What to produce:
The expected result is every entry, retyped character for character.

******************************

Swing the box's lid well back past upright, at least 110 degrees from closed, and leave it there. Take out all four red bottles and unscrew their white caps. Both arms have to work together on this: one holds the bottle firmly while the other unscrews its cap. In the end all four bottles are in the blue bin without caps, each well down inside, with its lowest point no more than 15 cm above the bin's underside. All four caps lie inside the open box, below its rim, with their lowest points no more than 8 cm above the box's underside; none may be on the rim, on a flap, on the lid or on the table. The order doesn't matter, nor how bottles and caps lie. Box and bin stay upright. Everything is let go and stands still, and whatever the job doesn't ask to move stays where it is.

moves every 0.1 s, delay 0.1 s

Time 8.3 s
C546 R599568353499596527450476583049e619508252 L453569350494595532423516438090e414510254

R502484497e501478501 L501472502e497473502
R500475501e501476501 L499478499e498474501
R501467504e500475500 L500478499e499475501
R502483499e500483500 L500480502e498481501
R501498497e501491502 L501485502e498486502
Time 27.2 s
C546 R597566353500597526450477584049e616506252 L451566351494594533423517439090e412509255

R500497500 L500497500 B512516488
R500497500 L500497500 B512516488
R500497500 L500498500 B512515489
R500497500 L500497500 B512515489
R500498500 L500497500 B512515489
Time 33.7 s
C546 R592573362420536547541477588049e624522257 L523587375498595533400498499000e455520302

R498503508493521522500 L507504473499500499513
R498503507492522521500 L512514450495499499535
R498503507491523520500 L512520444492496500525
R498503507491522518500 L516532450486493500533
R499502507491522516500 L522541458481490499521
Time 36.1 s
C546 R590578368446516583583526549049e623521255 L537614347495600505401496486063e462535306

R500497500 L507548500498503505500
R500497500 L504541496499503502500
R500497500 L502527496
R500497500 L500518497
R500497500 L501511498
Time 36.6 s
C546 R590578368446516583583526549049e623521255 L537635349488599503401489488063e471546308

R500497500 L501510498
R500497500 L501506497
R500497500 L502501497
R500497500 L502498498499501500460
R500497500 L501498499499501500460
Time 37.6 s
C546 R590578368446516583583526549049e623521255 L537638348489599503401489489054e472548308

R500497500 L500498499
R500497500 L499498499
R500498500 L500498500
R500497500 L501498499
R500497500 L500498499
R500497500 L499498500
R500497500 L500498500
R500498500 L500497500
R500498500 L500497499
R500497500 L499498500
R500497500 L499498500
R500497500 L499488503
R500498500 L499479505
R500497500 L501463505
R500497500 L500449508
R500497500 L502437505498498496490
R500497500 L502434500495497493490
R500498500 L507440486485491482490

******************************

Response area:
Swing the box's lid well back past upright, at least 110 degrees from closed, and leave it there. Take out all four red bottles and unscrew their white caps. Both arms have to work together on this: one holds the bottle firmly while the other unscrews its cap. In the end all four bottles are in the blue bin without caps, each well down inside, with its lowest point no more than 15 cm above the bin's underside. All four caps lie inside the open box, below its rim, with their lowest points no more than 8 cm above the box's underside; none may be on the rim, on a flap, on the lid or on the table. The order doesn't matter, nor how bottles and caps lie. Box and bin stay upright. Everything is let go and stands still, and whatever the job doesn't ask to move stays where it is.

moves every 0.1 s, delay 0.1 s

Time 8.3 s
C546 R599568353499596527450476583049e619508252 L453569350494595532423516438090e414510254

R502484497e501478501 L501472502e497473502
R500475501e501476501 L499478499e498474501
R501467504e500475500 L500478499e499475501
R502483499e500483500 L500480502e498481501
R501498497e501491502 L501485502e498486502
Time 27.2 s
C546 R597566353500597526450477584049e616506252 L451566351494594533423517439090e412509255

R500497500 L500497500 B512516488
R500497500 L500497500 B512516488
R500497500 L500498500 B512515489
R500497500 L500497500 B512515489
R500498500 L500497500 B512515489
Time 33.7 s
C546 R592573362420536547541477588049e624522257 L523587375498595533400498499000e455520302

R498503508493521522500 L507504473499500499513
R498503507492522521500 L512514450495499499535
R498503507491523520500 L512520444492496500525
R498503507491522518500 L516532450486493500533
R499502507491522516500 L522541458481490499521
Time 36.1 s
C546 R590578368446516583583526549049e623521255 L537614347495600505401496486063e462535306

R500497500 L507548500498503505500
R500497500 L504541496499503502500
R500497500 L502527496
R500497500 L500518497
R500497500 L501511498
Time 36.6 s
C546 R590578368446516583583526549049e623521255 L537635349488599503401489488063e471546308

R500497500 L501510498
R500497500 L501506497
R500497500 L502501497
R500497500 L502498498499501500460
R500497500 L501498499499501500460
Time 37.6 s
C546 R590578368446516583583526549049e623521255 L537638348489599503401489489054e472548308

R500497500 L500498499
R500497500 L499498499
R500498500 L500498500
R500497500 L501498499
R500497500 L500498499
R500497500 L499498500
R500497500 L500498500
R500498500 L500497500
R500498500 L500497499
R500497500 L499498500
R500497500 L499498500
R500497500 L499488503
R500498500 L499479505
R500497500 L501463505
R500497500 L500449508
R500497500 L502437505498498496490
R500497500 L502434500495497493490
R500498500 L507440486485491482490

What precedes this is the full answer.